Google's Crazy Modular Smartphone Is Officially On Its Way
Project Ara is finally coming to market. Developers get it in late 2016, consumers in 2017.
This is Project Ara.
It's Google's crazy modular smartphone, and the company is finally preparing to ship it after delays last year.
It has a ton of parts.
That's the point: Ara is a phone that can be rebuilt in many different ways, and reassembled easily. It's kind of like a smartphone made out of Legos.
It's a radically different way to think about how we use our phones. Instead of buying a phone based on specs, Google wants you to configure Ara according to what you want to do with it. That could mean switching in better camera when you're heading to a wedding, or loading up a bigger battery in preparation for a business trip.

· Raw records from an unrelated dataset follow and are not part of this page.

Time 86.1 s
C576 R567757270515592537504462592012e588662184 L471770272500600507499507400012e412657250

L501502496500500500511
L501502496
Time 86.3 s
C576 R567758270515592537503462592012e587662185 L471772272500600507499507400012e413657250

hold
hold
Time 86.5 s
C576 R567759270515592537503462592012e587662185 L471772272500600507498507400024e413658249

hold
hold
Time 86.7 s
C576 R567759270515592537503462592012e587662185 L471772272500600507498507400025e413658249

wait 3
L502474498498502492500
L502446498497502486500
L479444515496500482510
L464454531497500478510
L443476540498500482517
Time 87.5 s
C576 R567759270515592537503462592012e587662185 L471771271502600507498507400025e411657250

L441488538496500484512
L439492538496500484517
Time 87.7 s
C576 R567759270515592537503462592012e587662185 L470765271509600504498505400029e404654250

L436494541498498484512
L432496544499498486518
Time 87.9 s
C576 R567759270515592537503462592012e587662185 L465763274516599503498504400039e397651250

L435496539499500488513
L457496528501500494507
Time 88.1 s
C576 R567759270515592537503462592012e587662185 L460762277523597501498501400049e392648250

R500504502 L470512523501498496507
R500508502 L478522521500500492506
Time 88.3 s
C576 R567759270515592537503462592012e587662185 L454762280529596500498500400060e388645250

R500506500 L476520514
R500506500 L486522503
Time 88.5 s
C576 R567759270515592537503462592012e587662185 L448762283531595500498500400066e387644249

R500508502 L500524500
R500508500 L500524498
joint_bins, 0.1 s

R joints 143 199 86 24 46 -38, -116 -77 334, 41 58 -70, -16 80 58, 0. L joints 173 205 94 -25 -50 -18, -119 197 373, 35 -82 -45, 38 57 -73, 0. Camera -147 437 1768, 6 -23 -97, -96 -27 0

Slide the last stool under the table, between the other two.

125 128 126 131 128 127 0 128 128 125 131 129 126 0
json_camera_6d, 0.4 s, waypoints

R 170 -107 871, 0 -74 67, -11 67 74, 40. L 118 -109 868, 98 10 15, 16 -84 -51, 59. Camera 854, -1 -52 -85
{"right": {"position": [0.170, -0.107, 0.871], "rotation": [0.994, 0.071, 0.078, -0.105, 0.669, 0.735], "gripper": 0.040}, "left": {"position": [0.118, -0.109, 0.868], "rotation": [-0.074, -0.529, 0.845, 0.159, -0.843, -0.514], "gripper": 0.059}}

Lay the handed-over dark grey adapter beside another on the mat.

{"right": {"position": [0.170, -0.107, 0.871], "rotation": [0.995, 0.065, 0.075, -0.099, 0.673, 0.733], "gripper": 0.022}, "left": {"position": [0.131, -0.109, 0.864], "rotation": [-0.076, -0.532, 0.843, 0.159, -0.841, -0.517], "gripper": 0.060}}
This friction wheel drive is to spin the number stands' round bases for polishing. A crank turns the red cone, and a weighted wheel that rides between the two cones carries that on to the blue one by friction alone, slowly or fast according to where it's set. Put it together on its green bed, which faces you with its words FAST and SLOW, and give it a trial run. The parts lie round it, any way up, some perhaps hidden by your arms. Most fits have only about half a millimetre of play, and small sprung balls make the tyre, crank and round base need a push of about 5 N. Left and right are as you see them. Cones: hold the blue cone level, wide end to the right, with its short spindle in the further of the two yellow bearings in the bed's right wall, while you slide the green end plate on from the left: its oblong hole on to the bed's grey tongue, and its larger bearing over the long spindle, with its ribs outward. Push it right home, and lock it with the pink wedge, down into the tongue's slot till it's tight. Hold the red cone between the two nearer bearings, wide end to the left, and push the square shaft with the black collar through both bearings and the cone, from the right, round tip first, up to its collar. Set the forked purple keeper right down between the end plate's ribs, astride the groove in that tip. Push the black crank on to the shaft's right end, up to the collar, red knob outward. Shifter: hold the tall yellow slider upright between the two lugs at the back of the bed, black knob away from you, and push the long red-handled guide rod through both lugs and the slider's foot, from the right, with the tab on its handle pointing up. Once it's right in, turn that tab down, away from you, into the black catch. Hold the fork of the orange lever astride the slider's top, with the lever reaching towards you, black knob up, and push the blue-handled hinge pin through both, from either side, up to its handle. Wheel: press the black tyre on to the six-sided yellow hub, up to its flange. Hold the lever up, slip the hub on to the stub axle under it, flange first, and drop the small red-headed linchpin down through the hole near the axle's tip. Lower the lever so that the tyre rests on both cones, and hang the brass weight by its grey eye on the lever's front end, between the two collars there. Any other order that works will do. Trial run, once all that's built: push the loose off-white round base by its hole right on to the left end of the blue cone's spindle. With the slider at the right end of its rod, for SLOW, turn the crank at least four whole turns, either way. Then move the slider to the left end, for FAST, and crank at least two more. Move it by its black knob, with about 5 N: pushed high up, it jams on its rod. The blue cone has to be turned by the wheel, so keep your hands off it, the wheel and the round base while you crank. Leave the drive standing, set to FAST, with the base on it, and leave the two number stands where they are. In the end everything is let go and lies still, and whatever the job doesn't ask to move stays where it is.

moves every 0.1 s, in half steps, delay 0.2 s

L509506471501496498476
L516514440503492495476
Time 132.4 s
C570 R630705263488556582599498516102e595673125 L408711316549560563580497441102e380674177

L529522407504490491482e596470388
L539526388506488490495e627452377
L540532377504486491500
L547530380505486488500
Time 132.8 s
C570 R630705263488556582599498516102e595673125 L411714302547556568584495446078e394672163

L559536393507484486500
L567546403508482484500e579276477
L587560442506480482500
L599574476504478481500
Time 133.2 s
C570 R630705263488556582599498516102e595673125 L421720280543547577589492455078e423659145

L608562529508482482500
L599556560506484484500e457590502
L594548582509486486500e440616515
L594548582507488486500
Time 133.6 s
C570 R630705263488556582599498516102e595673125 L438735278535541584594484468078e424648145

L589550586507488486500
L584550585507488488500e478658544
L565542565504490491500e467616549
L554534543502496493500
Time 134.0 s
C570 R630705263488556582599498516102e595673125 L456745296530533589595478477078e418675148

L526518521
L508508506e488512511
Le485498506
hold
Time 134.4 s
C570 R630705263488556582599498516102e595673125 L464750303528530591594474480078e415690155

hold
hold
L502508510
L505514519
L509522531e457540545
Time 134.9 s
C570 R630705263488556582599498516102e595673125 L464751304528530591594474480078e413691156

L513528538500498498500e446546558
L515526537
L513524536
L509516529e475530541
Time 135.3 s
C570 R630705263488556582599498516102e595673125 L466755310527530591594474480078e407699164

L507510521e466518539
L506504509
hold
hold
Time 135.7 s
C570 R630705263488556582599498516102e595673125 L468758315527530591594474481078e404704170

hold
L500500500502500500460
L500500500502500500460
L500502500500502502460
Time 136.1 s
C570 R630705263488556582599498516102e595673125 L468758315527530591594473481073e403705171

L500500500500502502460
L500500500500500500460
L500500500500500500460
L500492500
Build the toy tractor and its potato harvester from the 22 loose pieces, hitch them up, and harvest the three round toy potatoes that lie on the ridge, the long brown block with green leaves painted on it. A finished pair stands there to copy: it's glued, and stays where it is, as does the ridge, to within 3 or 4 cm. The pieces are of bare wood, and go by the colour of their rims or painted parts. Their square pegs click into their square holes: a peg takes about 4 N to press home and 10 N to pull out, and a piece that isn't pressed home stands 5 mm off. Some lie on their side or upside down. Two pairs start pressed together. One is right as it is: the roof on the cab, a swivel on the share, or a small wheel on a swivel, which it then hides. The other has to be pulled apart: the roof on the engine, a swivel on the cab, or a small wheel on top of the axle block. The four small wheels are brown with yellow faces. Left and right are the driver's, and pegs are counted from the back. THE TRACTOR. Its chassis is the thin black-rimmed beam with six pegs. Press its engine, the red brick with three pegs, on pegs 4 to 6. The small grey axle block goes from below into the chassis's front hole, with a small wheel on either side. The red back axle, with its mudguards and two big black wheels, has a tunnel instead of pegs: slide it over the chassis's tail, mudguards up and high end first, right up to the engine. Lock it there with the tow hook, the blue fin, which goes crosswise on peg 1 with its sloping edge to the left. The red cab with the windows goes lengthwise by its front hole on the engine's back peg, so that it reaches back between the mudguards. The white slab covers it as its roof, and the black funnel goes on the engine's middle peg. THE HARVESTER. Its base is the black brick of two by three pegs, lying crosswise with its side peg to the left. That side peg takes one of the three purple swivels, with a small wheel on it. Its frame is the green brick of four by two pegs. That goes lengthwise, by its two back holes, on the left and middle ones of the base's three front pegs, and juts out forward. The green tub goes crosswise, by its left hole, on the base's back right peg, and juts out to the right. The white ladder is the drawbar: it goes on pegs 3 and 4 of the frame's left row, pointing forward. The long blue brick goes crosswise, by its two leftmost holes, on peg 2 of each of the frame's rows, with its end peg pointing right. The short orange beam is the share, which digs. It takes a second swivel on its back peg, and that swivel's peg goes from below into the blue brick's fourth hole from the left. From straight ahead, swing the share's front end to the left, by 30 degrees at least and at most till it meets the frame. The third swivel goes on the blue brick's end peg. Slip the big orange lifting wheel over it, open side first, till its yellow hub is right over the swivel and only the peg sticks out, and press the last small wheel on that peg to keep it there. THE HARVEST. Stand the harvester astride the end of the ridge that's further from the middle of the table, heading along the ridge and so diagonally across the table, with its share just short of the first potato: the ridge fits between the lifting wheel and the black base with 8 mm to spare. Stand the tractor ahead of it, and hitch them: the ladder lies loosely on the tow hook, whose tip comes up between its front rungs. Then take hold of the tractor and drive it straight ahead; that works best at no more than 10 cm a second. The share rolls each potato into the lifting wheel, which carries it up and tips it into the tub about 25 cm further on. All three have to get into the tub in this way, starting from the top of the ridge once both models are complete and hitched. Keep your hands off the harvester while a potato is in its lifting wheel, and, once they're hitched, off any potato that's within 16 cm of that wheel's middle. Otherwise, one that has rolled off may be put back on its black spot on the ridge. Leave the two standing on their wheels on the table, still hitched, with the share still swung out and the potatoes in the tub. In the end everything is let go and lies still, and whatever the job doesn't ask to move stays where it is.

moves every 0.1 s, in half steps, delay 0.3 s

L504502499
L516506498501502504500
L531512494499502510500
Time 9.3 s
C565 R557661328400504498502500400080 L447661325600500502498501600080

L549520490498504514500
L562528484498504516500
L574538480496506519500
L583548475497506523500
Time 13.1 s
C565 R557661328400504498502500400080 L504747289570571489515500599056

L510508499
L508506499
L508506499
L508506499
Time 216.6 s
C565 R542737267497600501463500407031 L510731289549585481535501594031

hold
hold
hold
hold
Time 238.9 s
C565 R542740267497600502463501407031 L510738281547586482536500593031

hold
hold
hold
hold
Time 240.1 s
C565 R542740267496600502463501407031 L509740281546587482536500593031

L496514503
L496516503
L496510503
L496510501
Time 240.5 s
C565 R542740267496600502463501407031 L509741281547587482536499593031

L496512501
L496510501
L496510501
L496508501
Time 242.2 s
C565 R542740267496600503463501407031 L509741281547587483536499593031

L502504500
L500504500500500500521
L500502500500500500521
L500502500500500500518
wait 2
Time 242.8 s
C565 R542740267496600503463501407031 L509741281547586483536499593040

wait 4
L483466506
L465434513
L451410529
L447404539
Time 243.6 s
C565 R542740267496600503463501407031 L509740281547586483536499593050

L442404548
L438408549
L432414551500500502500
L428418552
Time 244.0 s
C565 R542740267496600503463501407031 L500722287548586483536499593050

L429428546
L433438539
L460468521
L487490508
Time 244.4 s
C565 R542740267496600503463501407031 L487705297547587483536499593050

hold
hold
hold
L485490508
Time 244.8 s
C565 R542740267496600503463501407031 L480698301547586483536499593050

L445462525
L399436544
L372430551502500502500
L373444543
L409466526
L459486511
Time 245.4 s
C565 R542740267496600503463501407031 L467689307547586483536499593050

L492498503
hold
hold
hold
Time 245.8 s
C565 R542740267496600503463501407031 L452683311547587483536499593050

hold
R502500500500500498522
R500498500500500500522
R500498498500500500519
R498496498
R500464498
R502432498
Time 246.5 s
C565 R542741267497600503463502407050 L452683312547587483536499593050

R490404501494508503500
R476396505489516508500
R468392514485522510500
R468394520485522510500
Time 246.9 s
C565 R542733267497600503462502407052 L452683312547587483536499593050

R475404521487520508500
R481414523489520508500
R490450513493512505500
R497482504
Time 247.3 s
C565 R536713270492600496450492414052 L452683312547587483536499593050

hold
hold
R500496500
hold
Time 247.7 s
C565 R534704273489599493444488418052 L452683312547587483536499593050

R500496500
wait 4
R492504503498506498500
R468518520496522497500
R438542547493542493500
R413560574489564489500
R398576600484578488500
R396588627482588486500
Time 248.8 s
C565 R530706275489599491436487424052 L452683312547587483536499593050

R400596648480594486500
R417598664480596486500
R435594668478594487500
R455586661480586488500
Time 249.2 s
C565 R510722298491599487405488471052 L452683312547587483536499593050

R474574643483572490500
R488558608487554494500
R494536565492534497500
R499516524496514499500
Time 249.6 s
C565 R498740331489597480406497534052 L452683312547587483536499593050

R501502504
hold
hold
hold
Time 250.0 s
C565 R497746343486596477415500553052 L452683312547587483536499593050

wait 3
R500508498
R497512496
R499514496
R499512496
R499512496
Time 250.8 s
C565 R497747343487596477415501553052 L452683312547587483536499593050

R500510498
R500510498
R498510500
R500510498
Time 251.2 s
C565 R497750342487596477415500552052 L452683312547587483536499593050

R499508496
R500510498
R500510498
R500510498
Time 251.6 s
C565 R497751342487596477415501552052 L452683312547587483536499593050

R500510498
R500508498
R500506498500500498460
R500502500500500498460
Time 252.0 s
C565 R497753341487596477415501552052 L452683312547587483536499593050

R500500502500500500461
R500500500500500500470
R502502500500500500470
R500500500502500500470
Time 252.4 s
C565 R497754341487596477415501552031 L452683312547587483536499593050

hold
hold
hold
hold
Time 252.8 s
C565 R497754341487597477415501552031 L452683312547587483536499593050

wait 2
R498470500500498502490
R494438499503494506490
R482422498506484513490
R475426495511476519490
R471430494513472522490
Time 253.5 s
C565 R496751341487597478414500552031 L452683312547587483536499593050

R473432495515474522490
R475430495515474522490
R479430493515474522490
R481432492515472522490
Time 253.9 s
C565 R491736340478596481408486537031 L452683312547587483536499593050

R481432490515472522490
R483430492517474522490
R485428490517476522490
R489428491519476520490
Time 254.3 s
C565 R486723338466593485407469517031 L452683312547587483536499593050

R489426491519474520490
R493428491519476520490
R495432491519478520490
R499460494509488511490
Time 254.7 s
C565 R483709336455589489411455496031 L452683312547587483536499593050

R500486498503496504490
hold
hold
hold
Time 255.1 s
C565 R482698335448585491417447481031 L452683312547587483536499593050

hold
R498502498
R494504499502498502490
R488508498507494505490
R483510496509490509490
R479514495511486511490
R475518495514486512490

Ara was developed by Google's Advanced Technologies & Projects division (ATAP), which works on some of the craziest ideas at the company — like Project Jacquard's touch-sensitive fabric.
Later this year, we'll start seeing Ara in the wild.
Right now, about 30 people within Google are using the Project Ara phones. But the company is gearing up to give the device a soft release: A developer version of Ara will ship before the end of the year, with a consumer version to follow in 2017.
Google is dedicating a new division of the company to Ara.
Since it was first announced well over a year ago, Project Ara has been an experimental project. Now, it's becoming it's own division within Google, a graduation of sorts from ATAP. This was a long time coming — the phone was scheduled to be tested in Puerto Rico in 2015. But that pilot program was put on hold because, according to Google, there were "lots of iterations... more than we thought."